ここまで弘子は腕を組んで黙っていたが、静かに咲耶に告げるのだった。
「構わないよ、足を引っ張らなきゃね」
そして小声で「私はあんたのファンだし」と誰にも聞こえない声で呟くのだった。
咲耶がバンドメンバーになり、ツインボーカルとなった八咫超常現象研究所のバンド「アダムス(仮)」は残り時間の少ない中、咲耶を交えて打ち合わせを始めた。本番は一発勝負になる。少しでも作戦を練っておきたかった。
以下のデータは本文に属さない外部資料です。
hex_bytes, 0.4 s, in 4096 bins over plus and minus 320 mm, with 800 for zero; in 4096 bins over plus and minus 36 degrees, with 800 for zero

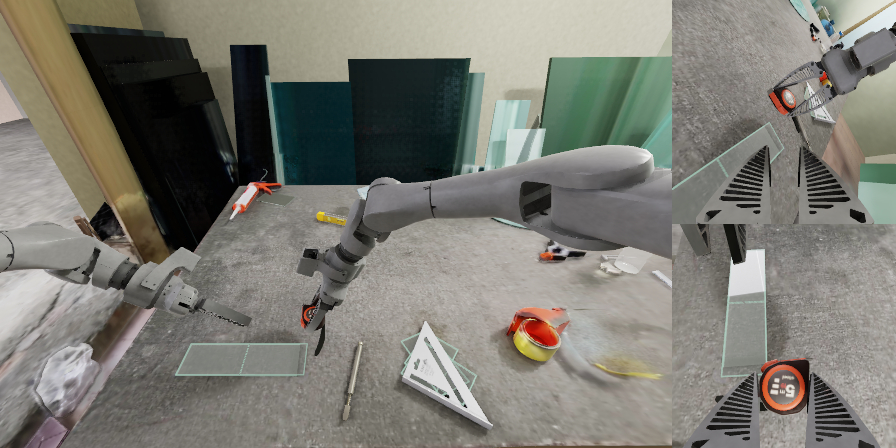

そして、ついに控室の扉がノックされ会場スタッフが「本番前です」と告げに来た。
「ええと、バンド名はアダムス(仮)とありますが、こちら『アダムス』でお間違いないですか?」
スタッフが聞くと、咲耶は首を横に振った。
「いいえ、皆で考えてもっと良いのを思いついたわ。バンド名を変更します」
◯
咲耶たちは全員ステージの定位置についた。この幕が上がれば演奏が始まる。咲耶は深呼吸をした。レイ、しっかり見ていて。何度も心の中でそう呼びかけた。咲耶の左手の薬指にはレイから贈られた指輪もある。常に共に在ると彼は言った。ならば信じよう、後は楽しむだけだ。
「お次は凰船の八咫超常現象研究所より結成されたニューバンドです、その超常的なロックをぜひお楽しみ下さい。では、『ヤタガラス』の皆さんです、どうぞ!」
司会者の進行でステージの幕が上がった。そして、幕が上がると咲耶は目を見開いた。歓声と、見渡す限りの観客。これがロックフェスなのか。
ここを超えて、いつしか武道館へ。そう思っていた。だがもうそれは過去だ。今はそれを懐かしんだ。
そして咲耶は歓声を全身に浴びて、痺れるほど緊張していた。だが不思議と恐れはなかった。むしろこの空気感は心地良い。だから音楽をやっていたんだ。ここが私の居場所だ。咲耶は確信したのだった。
咲耶は背後にいる虎右衛門、サンタ、紫苑に目で合図を送った。すると前奏が始まる。そして隣に立つ弘子に頷くと、再び前を向いて大きく息を吸い込んだ。
◯
景虎は「ヤタガラス」の演奏を背後に聞きながら、天岩戸の目の前に来ていた。景虎の隣にはアマテラスの弟妹である、スサノオとツクヨミもいる。
「おい、アマテラス様よ。早く出てこいよ。聞こえてるだろ? もう何時間もライブやってるのはあんたの為なんだぞ」
景虎が天岩戸の入り口を塞ぐ大岩に向かって叫ぶと、スサノオとツクヨミも続いた。
「景虎殿が調べてくれたのだ。姉上、話は聞いたぞ。かつて人間たちと交流したそうじゃないか。それはとても立派な事だ。また初日の出としてその姿を見せてやれないのか」
「そうだよ姉様、みんな待ってるよ。歌好きでしょ? 出てきて一緒に歌いましょうよ」
しん、としてアマテラスの声は返ってこない。聞こえてないはずはないので無視しているのだろう。景虎はふう、と息を吐くとコートのポケットから木箱を出して開けた。中から出てきたのは、ぼろぼろの巻物だった。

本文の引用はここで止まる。